The museum is located in the former house of the book collector Willem Hendrik Jacob (Willem) baron van Westreenen van Tiellandt (1783–1848), who himself was a great admirer of his cousin Johan Meerman (1751–1815), a book collector, traveller, and diarist. The museum is partly a personal memorial to Meerman, and focuses today on written and printed books in all forms. The development of the design of old and modern books is the central theme.

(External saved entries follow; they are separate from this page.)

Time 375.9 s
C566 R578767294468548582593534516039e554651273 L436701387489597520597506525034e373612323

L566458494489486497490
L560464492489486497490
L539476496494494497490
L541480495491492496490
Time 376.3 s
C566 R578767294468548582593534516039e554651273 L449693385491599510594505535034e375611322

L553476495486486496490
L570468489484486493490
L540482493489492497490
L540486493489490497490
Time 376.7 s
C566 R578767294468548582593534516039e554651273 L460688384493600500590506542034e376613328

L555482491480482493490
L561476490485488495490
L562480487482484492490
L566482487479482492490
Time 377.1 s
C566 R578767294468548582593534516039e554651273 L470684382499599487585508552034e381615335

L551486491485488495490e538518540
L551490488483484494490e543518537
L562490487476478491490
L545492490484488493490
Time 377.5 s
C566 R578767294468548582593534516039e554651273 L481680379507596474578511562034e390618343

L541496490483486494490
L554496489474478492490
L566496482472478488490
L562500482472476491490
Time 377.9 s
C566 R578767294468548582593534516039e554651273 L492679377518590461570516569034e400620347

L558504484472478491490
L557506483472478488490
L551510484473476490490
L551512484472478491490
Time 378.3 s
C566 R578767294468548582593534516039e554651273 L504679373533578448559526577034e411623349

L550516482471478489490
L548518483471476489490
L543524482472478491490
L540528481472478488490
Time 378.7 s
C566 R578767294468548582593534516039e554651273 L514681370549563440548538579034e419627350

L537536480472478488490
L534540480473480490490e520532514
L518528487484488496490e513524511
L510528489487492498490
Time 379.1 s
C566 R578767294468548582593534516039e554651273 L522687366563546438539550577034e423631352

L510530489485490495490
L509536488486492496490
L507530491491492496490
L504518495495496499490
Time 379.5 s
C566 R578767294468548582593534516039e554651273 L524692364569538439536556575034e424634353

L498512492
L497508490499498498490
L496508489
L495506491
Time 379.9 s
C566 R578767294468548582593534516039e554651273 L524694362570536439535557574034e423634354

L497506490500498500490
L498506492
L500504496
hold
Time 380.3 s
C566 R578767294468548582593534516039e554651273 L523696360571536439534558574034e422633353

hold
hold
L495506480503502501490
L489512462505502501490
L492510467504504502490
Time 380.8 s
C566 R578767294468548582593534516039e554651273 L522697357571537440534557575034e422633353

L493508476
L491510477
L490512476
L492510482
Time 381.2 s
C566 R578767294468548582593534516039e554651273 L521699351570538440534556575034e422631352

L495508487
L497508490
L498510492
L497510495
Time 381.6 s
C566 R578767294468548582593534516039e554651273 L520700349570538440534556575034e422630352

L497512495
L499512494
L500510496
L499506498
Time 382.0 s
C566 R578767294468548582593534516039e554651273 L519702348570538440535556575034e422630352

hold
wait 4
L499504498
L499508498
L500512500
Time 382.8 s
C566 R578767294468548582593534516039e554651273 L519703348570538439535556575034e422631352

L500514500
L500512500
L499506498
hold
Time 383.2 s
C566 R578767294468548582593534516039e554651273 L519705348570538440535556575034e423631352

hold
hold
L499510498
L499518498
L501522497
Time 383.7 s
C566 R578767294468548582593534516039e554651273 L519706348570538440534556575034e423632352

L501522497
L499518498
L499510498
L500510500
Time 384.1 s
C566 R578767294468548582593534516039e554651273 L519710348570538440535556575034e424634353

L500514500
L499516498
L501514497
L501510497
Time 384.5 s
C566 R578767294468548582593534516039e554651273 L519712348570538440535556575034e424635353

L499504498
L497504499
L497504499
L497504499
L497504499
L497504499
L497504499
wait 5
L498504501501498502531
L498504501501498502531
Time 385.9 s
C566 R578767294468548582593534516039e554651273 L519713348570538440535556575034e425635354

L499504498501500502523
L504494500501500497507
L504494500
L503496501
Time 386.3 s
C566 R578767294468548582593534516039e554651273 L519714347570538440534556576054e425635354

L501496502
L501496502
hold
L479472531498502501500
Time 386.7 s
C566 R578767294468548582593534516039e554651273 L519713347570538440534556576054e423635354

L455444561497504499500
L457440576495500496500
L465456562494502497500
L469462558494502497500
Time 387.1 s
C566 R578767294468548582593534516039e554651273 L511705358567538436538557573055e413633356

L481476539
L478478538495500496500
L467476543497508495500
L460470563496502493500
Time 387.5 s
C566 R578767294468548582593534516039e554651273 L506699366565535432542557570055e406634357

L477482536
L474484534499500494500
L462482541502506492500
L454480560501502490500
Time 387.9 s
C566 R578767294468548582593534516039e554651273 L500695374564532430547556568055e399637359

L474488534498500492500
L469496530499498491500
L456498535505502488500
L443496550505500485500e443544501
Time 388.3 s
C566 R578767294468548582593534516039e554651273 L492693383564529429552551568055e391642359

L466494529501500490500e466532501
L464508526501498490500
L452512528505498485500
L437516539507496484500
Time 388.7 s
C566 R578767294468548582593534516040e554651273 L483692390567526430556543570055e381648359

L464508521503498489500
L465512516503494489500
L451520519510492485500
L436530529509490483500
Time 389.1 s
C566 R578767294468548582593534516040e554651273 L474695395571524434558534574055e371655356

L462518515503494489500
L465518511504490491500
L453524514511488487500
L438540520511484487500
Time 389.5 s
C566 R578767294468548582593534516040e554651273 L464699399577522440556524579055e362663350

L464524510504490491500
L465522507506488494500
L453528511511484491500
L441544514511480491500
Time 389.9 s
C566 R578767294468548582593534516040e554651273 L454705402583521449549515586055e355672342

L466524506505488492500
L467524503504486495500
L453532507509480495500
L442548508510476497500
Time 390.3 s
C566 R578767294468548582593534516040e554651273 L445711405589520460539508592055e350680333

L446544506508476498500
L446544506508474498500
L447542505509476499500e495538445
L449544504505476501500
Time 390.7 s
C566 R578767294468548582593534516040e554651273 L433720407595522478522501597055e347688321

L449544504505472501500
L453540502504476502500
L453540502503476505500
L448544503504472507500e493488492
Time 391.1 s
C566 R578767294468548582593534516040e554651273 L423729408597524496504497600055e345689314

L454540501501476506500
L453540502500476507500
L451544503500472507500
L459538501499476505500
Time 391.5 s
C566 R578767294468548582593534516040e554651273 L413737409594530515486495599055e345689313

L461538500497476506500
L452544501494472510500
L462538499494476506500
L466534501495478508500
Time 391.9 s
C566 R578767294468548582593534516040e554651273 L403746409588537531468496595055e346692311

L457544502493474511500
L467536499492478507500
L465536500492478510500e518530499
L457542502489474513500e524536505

The museum has a collection of books from all periods of Western history. Medieval manuscripts, their manufacture, restoration, and accompanying research are one of the most important features of the collection. The development of writing is shown through a bird's eye view of the layout and decoration of these manuscripts. Besides the medieval manuscripts, there are also fine incunabula, i.e. books printed before 1501.

In addition to the collection of old books, the museum also collects books printed from 1850 to the present day. The shape and design of the books are the central theme. Rotating exhibitions show various parts of the overall collection, while the interior of the house also contains paintings by famous Dutch masters. The museum owns the largest collection of bookplates in the Netherlands. There is also an old fashioned movable-type printing press in the museum.

==Governance==
Yoeri Meessen has been the director of the House of the Book since March 2024. In 2023, it had a budget of €1.8m and 19,773 visitors.